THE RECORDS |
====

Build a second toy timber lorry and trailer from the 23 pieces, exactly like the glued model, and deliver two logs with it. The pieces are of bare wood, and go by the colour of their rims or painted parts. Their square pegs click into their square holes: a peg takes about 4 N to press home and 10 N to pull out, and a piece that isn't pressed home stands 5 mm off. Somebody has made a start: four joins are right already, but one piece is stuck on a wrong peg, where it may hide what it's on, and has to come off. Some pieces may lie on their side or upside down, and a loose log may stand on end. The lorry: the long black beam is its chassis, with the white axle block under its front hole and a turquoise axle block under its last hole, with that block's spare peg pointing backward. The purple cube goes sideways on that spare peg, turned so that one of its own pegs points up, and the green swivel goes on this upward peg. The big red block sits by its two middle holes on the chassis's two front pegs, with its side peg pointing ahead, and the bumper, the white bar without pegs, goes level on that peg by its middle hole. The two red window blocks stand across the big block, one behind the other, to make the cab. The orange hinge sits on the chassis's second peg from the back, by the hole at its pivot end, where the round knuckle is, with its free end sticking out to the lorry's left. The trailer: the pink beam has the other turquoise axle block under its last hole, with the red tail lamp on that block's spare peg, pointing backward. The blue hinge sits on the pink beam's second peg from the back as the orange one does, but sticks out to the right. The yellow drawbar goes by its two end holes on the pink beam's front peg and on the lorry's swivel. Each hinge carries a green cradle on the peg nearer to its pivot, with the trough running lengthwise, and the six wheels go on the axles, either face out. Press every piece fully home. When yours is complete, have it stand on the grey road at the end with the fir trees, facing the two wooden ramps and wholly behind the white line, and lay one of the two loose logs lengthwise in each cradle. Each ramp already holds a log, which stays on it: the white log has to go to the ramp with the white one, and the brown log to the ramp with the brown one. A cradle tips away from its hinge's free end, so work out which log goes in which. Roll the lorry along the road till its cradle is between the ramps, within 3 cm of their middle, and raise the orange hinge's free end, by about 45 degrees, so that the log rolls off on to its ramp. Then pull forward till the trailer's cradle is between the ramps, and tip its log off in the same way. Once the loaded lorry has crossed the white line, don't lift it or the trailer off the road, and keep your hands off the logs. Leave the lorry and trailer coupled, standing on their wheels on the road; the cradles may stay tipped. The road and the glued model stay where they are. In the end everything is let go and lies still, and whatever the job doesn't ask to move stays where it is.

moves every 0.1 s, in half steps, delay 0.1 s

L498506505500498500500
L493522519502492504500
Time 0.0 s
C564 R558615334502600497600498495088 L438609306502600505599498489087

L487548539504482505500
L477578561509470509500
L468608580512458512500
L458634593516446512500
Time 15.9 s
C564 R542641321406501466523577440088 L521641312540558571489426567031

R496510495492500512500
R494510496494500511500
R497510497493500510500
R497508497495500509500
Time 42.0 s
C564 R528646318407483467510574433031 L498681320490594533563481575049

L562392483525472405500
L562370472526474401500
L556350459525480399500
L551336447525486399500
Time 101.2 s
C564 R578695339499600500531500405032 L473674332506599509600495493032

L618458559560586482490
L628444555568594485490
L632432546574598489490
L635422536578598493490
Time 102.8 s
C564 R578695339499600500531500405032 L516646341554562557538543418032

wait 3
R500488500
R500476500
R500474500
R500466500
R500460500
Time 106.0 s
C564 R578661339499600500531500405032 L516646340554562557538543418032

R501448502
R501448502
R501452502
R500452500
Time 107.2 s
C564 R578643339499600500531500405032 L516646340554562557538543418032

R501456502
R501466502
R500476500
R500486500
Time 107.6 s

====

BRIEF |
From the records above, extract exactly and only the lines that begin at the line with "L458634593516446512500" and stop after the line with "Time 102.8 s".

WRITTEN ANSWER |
L458634593516446512500
Time 15.9 s
C564 R542641321406501466523577440088 L521641312540558571489426567031

R496510495492500512500
R494510496494500511500
R497510497493500510500
R497508497495500509500
Time 42.0 s
C564 R528646318407483467510574433031 L498681320490594533563481575049

L562392483525472405500
L562370472526474401500
L556350459525480399500
L551336447525486399500
Time 101.2 s
C564 R578695339499600500531500405032 L473674332506599509600495493032

L618458559560586482490
L628444555568594485490
L632432546574598489490
L635422536578598493490
Time 102.8 s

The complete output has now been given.